I went through the day being mostly anonymous, I noticed an email from the HR department a few days ago and thought I may as well drop an email since they’re inviting people to do so. I brought up that I thought it was unfair that Stacy was given what was effectively a promotion without an interview or assessment when similar roles require exactly that. I also stated when raised with my manager that she only explained why I didn’t get the role and not why Stacy was suited to it above my other colleagues who had seniority and other merits. There were 3 short paragraphs, I made a sound logical argument and it’s what I should lean on if this goes further.

A reply was received after around 3 hours, I was told my line manager was consulted and she then discussed with the call centre head (my former manager) and he would then discuss with me. It was a bit suspicious that he started emailing me after this about work stuff, he hasn’t done that for a long time. I’m going to feel uncomfortable during the meeting I get with him since I’m not sure what more there is to be said.

On my own for the late shift, I almost fucked up, forgot to check one of the systems, a guy accidentally reminded me. Fortunately all went well. Playing a dangerous game to make myself look better but it’s not really wrong if my enemy is playing the same trick.

Ate Belgian chocolate cookies because I needed a pick-me-up.

Older gay guy at work held open a door for me and made a joke.

Watched Last Week Tonight and skimmed through comic books.

My mum hates me hair. Says I look like her or an old woman.

 

The tables are nearing a 180 degree turn

Despite not needing to wake until 10pm and getting more than 10 hours solid sleep, I’m finding it difficult to wake. I eventually arose, showered, ate, put on some mostly clean clothes and departed for work.

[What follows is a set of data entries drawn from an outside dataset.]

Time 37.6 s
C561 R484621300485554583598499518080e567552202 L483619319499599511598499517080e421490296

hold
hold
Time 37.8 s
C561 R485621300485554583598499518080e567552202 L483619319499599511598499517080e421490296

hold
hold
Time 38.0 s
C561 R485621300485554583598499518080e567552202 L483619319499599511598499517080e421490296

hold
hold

I’m still doing the “oldest” emails in the queue, it’s pretty much one of the worst ones to be on but I’m still tearing through it will ease and hitting my target within 4 hours. The remainder of my shift is just spent relaxing, mostly bored though, resorted to playing Hearthstone.

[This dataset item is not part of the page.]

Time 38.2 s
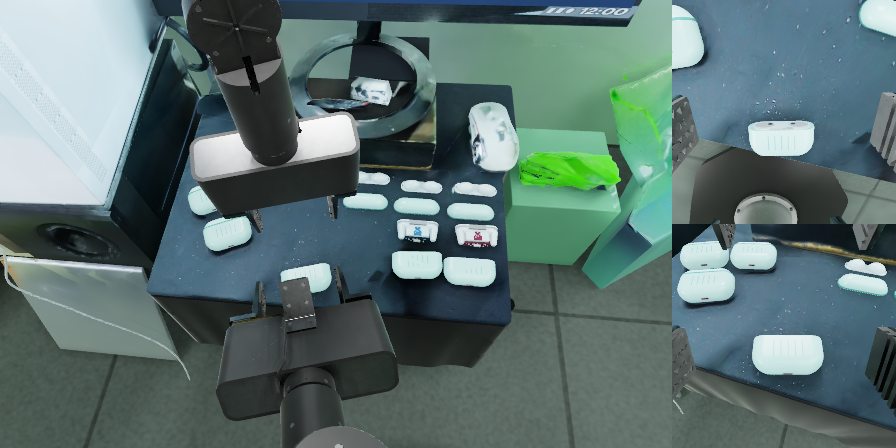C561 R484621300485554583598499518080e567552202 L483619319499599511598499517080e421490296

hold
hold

Another female who joined the team after me was given the responsibility of training new people on emails. Annoyed I didn’t get to train even one person. Various higherups informed Stacy of a new upcoming vacancy, it’s a nice little job and step towards the big leagues. This once again confirms my theories, not that I needed any more confirmation. Good news on this front is that the errors I’m logging are actually being fed back to her (by our team coach, I knew she at least hadn’t drunk the Kool-aid).

Everyone is pals on facebook, they talk outside of work, it’s infuriating, I don’t even want to be part of the group.

Hearthstone barely uses any mobile data, it’s amazing.

My life outside of work is mostly non existent right now. I won’t be attending any football games in the near future, might look into clubs to join again. Hoping to arrange laser on my hands/arms soon.